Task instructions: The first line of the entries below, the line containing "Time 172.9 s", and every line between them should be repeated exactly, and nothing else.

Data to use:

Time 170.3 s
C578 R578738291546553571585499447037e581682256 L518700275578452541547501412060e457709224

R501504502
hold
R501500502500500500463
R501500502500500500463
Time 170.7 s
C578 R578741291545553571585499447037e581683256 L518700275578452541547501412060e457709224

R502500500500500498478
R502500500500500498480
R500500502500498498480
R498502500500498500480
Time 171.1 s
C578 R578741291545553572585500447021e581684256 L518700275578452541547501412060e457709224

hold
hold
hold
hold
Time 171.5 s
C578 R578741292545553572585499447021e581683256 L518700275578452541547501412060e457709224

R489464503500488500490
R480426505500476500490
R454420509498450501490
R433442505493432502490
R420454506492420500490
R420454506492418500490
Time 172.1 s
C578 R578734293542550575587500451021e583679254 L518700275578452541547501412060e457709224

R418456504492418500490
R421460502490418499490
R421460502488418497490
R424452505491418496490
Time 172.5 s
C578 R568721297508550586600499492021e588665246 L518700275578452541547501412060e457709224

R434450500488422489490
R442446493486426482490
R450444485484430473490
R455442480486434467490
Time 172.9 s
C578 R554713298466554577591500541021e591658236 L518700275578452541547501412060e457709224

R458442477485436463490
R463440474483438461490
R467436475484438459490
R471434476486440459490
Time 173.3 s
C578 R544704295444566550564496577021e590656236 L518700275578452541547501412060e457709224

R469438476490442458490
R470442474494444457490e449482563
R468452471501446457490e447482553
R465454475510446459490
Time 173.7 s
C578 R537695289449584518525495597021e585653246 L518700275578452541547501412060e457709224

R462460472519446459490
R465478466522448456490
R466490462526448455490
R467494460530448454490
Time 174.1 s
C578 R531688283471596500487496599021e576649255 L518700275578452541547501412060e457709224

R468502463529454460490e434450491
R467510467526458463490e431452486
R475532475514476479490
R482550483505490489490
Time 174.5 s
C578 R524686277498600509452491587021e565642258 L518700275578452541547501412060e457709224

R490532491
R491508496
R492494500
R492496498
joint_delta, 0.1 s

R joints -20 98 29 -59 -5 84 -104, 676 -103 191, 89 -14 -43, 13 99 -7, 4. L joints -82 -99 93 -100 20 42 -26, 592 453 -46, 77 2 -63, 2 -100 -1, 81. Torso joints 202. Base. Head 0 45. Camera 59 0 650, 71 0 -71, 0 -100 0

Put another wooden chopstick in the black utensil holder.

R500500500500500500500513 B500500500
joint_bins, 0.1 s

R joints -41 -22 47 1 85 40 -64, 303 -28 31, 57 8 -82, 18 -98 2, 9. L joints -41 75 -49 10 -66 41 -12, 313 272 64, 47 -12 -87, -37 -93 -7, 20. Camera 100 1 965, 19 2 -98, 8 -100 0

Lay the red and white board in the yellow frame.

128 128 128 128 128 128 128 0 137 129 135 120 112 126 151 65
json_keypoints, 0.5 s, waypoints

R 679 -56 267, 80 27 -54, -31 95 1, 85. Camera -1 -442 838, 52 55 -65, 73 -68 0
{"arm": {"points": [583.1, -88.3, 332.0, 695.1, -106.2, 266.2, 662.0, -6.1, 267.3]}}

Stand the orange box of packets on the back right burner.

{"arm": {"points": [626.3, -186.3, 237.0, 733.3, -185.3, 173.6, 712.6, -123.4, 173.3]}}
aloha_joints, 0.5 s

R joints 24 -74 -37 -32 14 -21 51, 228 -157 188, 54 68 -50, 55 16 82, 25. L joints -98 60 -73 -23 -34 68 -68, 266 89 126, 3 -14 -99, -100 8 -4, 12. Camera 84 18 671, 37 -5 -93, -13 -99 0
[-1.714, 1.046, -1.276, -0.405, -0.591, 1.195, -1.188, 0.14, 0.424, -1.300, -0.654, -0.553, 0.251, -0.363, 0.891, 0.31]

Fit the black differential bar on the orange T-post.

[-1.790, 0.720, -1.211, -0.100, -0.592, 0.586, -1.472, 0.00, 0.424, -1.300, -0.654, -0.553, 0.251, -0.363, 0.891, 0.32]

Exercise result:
Time 170.3 s
C578 R578738291546553571585499447037e581682256 L518700275578452541547501412060e457709224

R501504502
hold
R501500502500500500463
R501500502500500500463
Time 170.7 s
C578 R578741291545553571585499447037e581683256 L518700275578452541547501412060e457709224

R502500500500500498478
R502500500500500498480
R500500502500498498480
R498502500500498500480
Time 171.1 s
C578 R578741291545553572585500447021e581684256 L518700275578452541547501412060e457709224

hold
hold
hold
hold
Time 171.5 s
C578 R578741292545553572585499447021e581683256 L518700275578452541547501412060e457709224

R489464503500488500490
R480426505500476500490
R454420509498450501490
R433442505493432502490
R420454506492420500490
R420454506492418500490
Time 172.1 s
C578 R578734293542550575587500451021e583679254 L518700275578452541547501412060e457709224

R418456504492418500490
R421460502490418499490
R421460502488418497490
R424452505491418496490
Time 172.5 s
C578 R568721297508550586600499492021e588665246 L518700275578452541547501412060e457709224

R434450500488422489490
R442446493486426482490
R450444485484430473490
R455442480486434467490
Time 172.9 s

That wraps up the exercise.